Monday Jul 19, 2021
KARACHI: The State Bank of Pakistan (SBP) on Monday noted that the economy made an “encouraging recovery” during the outgoing fiscal year (FY) 21 but warned that “certain structural vulnerabilities” continue to require the government’s attention.
The central bank issued the warning in its “Third Quarterly Report on The State of Pakistan’s Economy” for the fiscal year 2020-21 which was issued today.
“While the economy made an encouraging recovery during FY21, certain structural vulnerabilities continue to merit attention,” said the SBP.
To put fix those vulnerabilities the SBP pointed out that four areas required attention.
“First, in the agriculture sector, the secular decline in cotton production needs to be addressed,” said the SBP. It added that to fix this there was a need for the “timely availability of pest-resistant seed varieties”. It also said that further support from agriculture extension departments was required in particular to “promote the adoption of climate-smart farming practices that could enable better outcomes”.
“Second, in the external sector, the widening of the merchandize deficit needs to be contained to a sustainable level. Greater self-sufficiency in agriculture, through adoption of better farming and crop management practices, and maintenance of adequate stocks can reduce the need to import commodities (such as wheat, sugarcane and cotton) to bridge domestic shortfalls or counter temporary price pressures,” said the SBP.
The central bank said to resolve this there was a need to discourage the “import of luxury consumer items” and “greater diversification of exports, in terms of value-added items and destinations” needs to be promoted.
“Third, efforts are required to mitigate food inflation, triggered largely by supply-side issues in the management of agriculture commodities,” said the SBP.
It added that this can be achieved if there is “better coordination among federal and provincial food departments, provision of reliable data, vigilant monitoring of stocks and food prices, and timely import of commodities”.
“Fourth, the twin burdens of debt servicing and a narrow revenue base are leaving less fiscal room for public investment,” said the SBP. In response, it urged that there was a need to accelerate “efforts to broaden the tax base, increase documentation in the economy, improve public financial management, restructure loss-making public sector enterprises, and reduce circular debt of the power sector”.
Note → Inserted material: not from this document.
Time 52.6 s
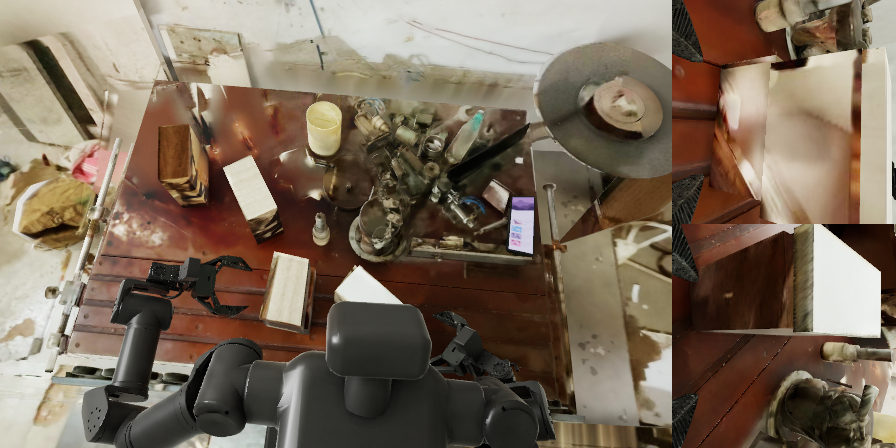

Despite the warning, the report acknowledged that there was growing evidence that the economic recovery gathered further momentum during the third quarter of FY21.
“The turnaround in the industrial sector, particularly large scale manufacturing (LSM), and the services sector, most notably in wholesale and retail trade, played a pivotal role. In the agriculture sector, record output of four out of five important crops – namely wheat, rice, maize and sugarcane – offset the decline in cotton production. Further growth in high frequency demand indicators, such as local cement dispatches, Petroleum Oil and Lubricants (POL) and car sales, consumer financing, sales of Fast Moving Consumer Goods (FMCG), and power generation, reflected the accelerating rebound in economic activity,” said the SBP.
The central bank said that against this backdrop it can forecast that the real GDP growth would be around 3.9% for FY21.
It noted that the favourable outcomes were supported by the pro-active response of policymakers to the COVID-19 pandemic.
“Even as the economy rebounds strongly, stability in key macroeconomic indicators on the fiscal and external side were an additional source of comfort, as the current account and primary balance both remained in surplus during Jul-Mar FY21,” said the SBP.
The report concluded that the “economic momentum is expected to accelerate further during FY22”.
“The optimistic outlook is premised on the expanding vaccine roll-out and relatively unhindered continuation of economic activity despite COVID-19,” said the SBP.
The report noted that the “Temporary Economic Refinance facility”, that provides long term lending for industrialisation, and “policy-led surge in construction and housing, and increased Public Sector Development Programe spending,” may act as key growth drivers in the new fiscal year.